И с каждой утренней зарей она становилась все спокойнее, дышала все свободнее, казалась менее бледной. По мере того как зарубцовывались ее душевные раны, лицо ее вновь расцветало прелестью и красотой, но более строгой, более спокойной, чем раньше. К ней возвращались и прежние особенности ее характера, даже коечто от ее прежней веселости: ее прелестная гримаска, ее любовь к козочке, ее потребность петь, ее стыдливость. По утрам она старалась одеваться в каком-нибудь укромном уголке своей келейки из опасения, чтобы ее не увидел в оконце кто-либо из обитателей соседних чердаков.
В те минуты, когда она не мечтала о Фебе, она иногда думала о Квазимодо. Он был единственным звеном, единственной оставшейся у нее связью, единственным средством общения с людьми, со всем живым. Бедняжка! Она еще более чем Квазимодо была отчуждена от мира. Она не понимала странного друга, которого подарила ей судьба. Часто она упрекала себя, что не испытывает к нему той благодарности, которая заставила бы ее взглянуть на него другими глазами, но она никак не могла привыкнуть к бедному звонарю. Он был слишком уродлив.
Она так и не подняла с пола свисток, который он ей дал. Это не помешало Квазимодо время от времени ее посещать. Она прилагала все усилия, чтобы не выказывать явно свое отвращение, когда он приносил ей корзинку со снедью или кружку воды, но он всякий раз замечал, чего ей это стоит, и печально удалялся.
Однажды он пришел в ту минуту, когда она ласкала Джали. Некоторое время он задумчиво глядел на эту очаровательную сцену. Наконец, покачав своей тяжелой нескладной головой, сказал:
– Все мое несчастье в том, что я еще слишком похож на человека. Мне бы хотелось быть животным, вот как эта козочка.

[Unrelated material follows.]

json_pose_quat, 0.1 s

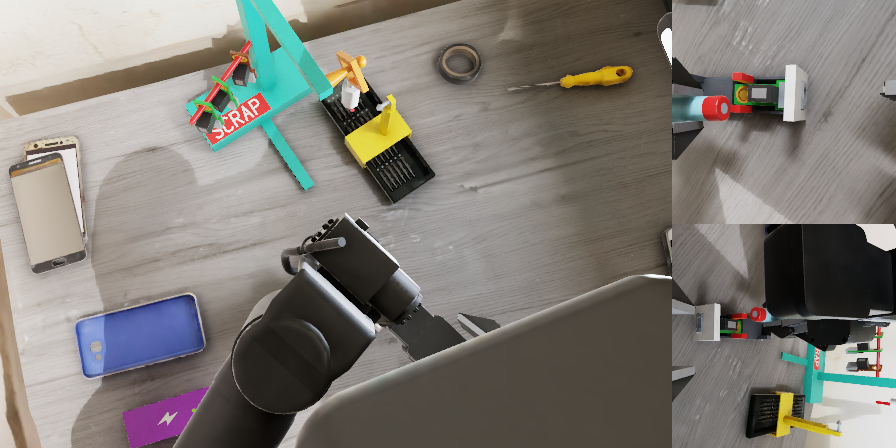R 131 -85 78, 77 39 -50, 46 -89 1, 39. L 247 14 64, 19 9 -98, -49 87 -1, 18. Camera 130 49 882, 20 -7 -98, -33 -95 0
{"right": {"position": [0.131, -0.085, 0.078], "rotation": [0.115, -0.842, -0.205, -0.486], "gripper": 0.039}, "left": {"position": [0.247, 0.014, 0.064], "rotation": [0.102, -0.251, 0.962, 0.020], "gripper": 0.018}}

Она удивленно взглянула на него.
На этот взгляд он ответил:
– О, я-то знаю, почему! – И ушел.
В другой раз он появился на пороге ее комнаты (внутрь он не входил никогда) в ту минуту, когда Эсмеральда пела старинную испанскую балладу, слов которой она не понимала, но которая запечатлелась у нее в памяти, потому что цыганки убаюкивали ее этой песней, когда она была малюткой. При виде страшной фигуры, так неожиданно представшей перед нею во время пения, девушка остановилась, невольно сделав испуганное движение. Несчастный звонарь упал на колени у порога и умоляюще сложил свои огромные грубые руки.
– Умоляю вас, – жалобно проговорил он, – продолжайте, не гоните меня!

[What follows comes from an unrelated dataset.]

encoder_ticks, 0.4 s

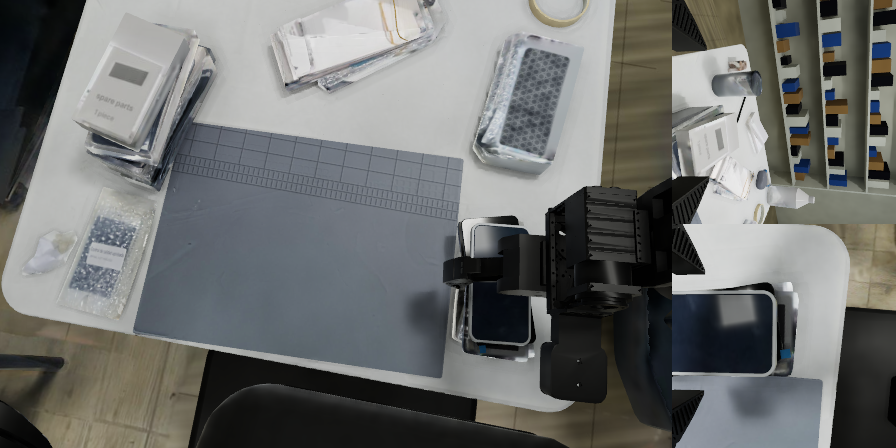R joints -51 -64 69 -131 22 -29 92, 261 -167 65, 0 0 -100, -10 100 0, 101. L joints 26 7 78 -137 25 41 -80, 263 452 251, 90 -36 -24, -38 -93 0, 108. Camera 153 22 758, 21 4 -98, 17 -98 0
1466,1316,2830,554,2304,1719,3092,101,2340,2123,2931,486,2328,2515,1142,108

Боясь его огорчить, еще вся дрожа, она опять начала петь. Понемногу испуг ее прошел, и она вся отдалась грустной и протяжной мелодии. А он остался на коленях, со сложенными, как для молитвы, руками, внимательно вслушиваясь, еле дыша, не отрывая взгляда от блестящих глаз Эсмеральды. Казалось, он в них улавливал ее песню.